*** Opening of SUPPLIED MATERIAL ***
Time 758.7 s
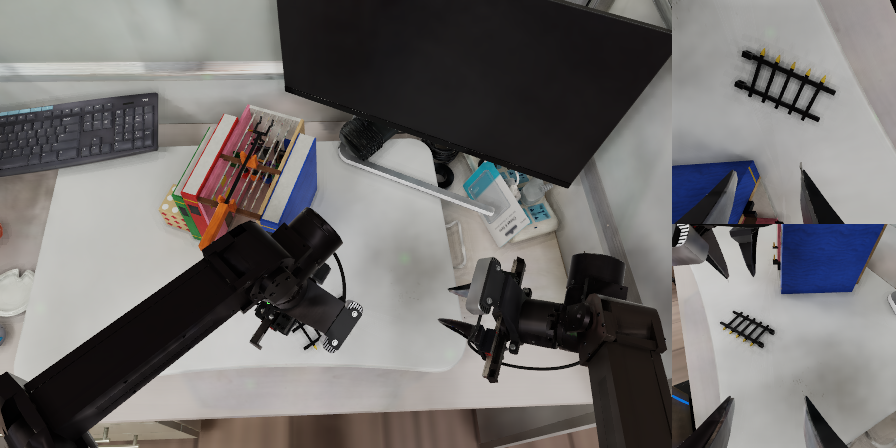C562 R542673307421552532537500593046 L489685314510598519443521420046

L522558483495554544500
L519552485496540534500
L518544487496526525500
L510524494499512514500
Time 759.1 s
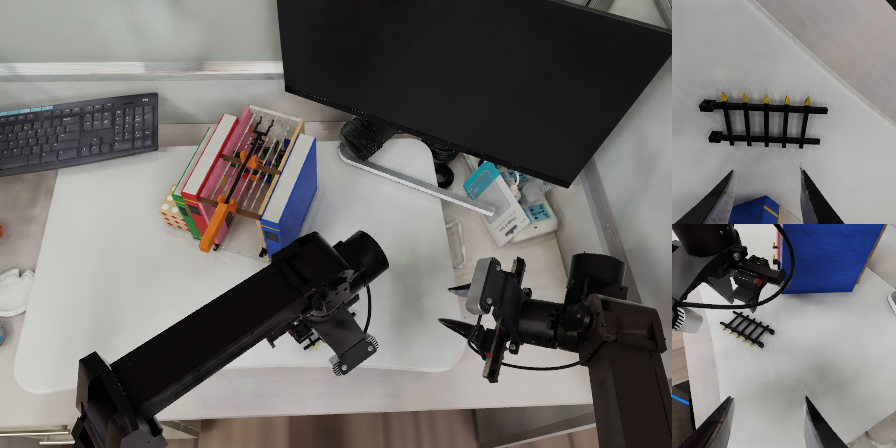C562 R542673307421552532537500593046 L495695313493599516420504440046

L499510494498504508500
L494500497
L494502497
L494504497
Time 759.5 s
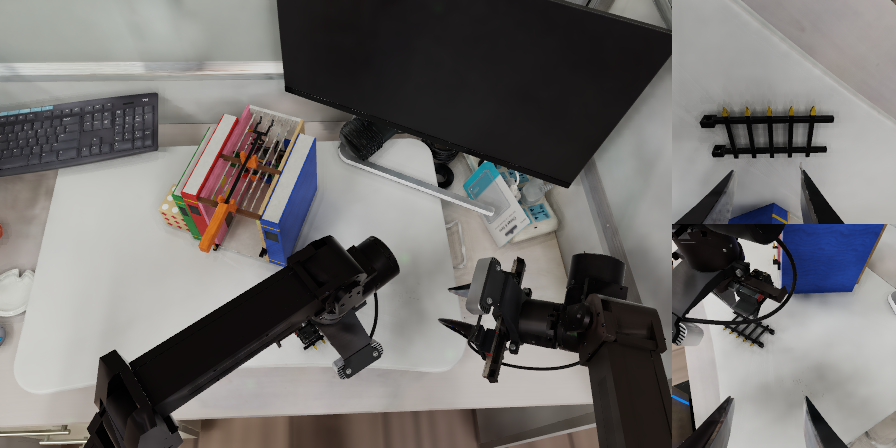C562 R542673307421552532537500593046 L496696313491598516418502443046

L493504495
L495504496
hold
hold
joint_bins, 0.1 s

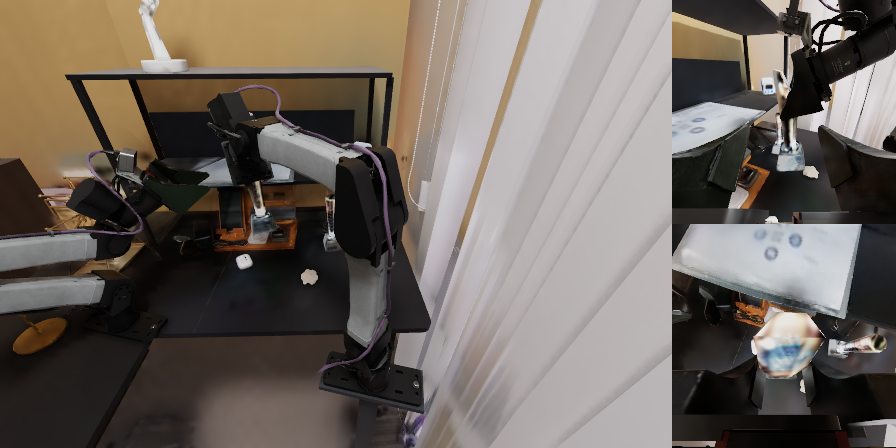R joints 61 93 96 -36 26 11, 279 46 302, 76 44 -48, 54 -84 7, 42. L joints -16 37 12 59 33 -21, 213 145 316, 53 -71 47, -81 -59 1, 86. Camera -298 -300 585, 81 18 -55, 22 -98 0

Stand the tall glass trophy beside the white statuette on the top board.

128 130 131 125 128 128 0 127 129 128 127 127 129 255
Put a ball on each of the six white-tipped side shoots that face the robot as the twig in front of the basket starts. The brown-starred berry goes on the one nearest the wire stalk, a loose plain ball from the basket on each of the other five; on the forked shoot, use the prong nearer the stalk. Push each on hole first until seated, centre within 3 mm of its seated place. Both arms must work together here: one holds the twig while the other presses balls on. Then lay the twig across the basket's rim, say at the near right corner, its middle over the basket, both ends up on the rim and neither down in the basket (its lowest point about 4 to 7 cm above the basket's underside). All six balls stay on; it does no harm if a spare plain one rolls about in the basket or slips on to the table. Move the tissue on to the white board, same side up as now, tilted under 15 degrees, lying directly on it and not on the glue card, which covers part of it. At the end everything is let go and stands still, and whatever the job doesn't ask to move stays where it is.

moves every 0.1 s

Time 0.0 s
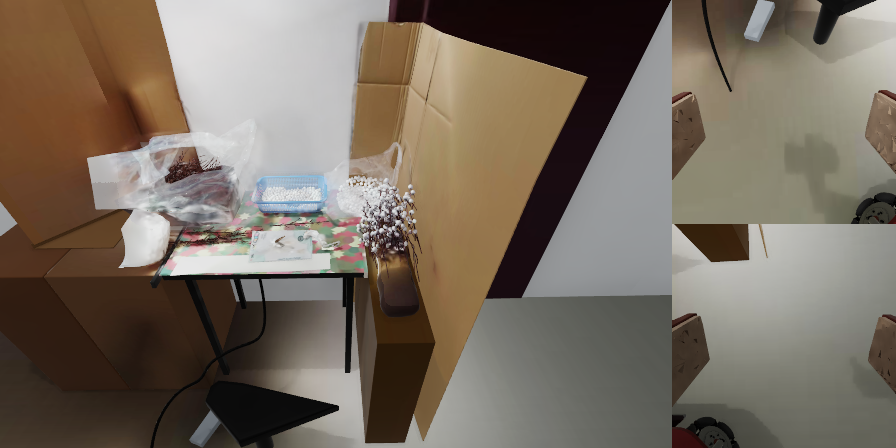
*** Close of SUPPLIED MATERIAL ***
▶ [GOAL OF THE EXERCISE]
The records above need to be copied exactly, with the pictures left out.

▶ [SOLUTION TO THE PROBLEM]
Time 758.7 s
C562 R542673307421552532537500593046 L489685314510598519443521420046

L522558483495554544500
L519552485496540534500
L518544487496526525500
L510524494499512514500
Time 759.1 s
C562 R542673307421552532537500593046 L495695313493599516420504440046

L499510494498504508500
L494500497
L494502497
L494504497
Time 759.5 s
C562 R542673307421552532537500593046 L496696313491598516418502443046

L493504495
L495504496
hold
hold
joint_bins, 0.1 s

R joints 61 93 96 -36 26 11, 279 46 302, 76 44 -48, 54 -84 7, 42. L joints -16 37 12 59 33 -21, 213 145 316, 53 -71 47, -81 -59 1, 86. Camera -298 -300 585, 81 18 -55, 22 -98 0

Stand the tall glass trophy beside the white statuette on the top board.

128 130 131 125 128 128 0 127 129 128 127 127 129 255
Put a ball on each of the six white-tipped side shoots that face the robot as the twig in front of the basket starts. The brown-starred berry goes on the one nearest the wire stalk, a loose plain ball from the basket on each of the other five; on the forked shoot, use the prong nearer the stalk. Push each on hole first until seated, centre within 3 mm of its seated place. Both arms must work together here: one holds the twig while the other presses balls on. Then lay the twig across the basket's rim, say at the near right corner, its middle over the basket, both ends up on the rim and neither down in the basket (its lowest point about 4 to 7 cm above the basket's underside). All six balls stay on; it does no harm if a spare plain one rolls about in the basket or slips on to the table. Move the tissue on to the white board, same side up as now, tilted under 15 degrees, lying directly on it and not on the glue card, which covers part of it. At the end everything is let go and stands still, and whatever the job doesn't ask to move stays where it is.

moves every 0.1 s

Time 0.0 s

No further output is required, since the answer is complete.